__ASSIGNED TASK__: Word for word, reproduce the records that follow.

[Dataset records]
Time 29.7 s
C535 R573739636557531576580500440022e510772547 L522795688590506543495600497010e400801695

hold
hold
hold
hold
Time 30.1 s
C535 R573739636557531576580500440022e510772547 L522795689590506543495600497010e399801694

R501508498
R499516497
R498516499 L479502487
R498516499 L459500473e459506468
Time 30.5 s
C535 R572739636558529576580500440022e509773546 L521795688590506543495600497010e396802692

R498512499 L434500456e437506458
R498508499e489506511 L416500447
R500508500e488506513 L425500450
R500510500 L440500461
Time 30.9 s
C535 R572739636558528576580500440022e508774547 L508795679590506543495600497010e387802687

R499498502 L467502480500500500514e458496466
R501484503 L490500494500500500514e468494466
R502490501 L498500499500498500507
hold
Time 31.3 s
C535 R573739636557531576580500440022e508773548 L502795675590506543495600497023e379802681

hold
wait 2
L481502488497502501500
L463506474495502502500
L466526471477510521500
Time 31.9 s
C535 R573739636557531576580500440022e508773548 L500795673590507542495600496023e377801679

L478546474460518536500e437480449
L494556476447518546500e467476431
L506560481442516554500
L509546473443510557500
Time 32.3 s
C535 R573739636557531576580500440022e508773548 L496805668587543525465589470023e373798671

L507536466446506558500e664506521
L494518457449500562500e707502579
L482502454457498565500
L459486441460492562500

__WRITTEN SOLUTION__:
Time 29.7 s
C535 R573739636557531576580500440022e510772547 L522795688590506543495600497010e400801695

hold
hold
hold
hold
Time 30.1 s
C535 R573739636557531576580500440022e510772547 L522795689590506543495600497010e399801694

R501508498
R499516497
R498516499 L479502487
R498516499 L459500473e459506468
Time 30.5 s
C535 R572739636558529576580500440022e509773546 L521795688590506543495600497010e396802692

R498512499 L434500456e437506458
R498508499e489506511 L416500447
R500508500e488506513 L425500450
R500510500 L440500461
Time 30.9 s
C535 R572739636558528576580500440022e508774547 L508795679590506543495600497010e387802687

R499498502 L467502480500500500514e458496466
R501484503 L490500494500500500514e468494466
R502490501 L498500499500498500507
hold
Time 31.3 s
C535 R573739636557531576580500440022e508773548 L502795675590506543495600497023e379802681

hold
wait 2
L481502488497502501500
L463506474495502502500
L466526471477510521500
Time 31.9 s
C535 R573739636557531576580500440022e508773548 L500795673590507542495600496023e377801679

L478546474460518536500e437480449
L494556476447518546500e467476431
L506560481442516554500
L509546473443510557500
Time 32.3 s
C535 R573739636557531576580500440022e508773548 L496805668587543525465589470023e373798671

L507536466446506558500e664506521
L494518457449500562500e707502579
L482502454457498565500
L459486441460492562500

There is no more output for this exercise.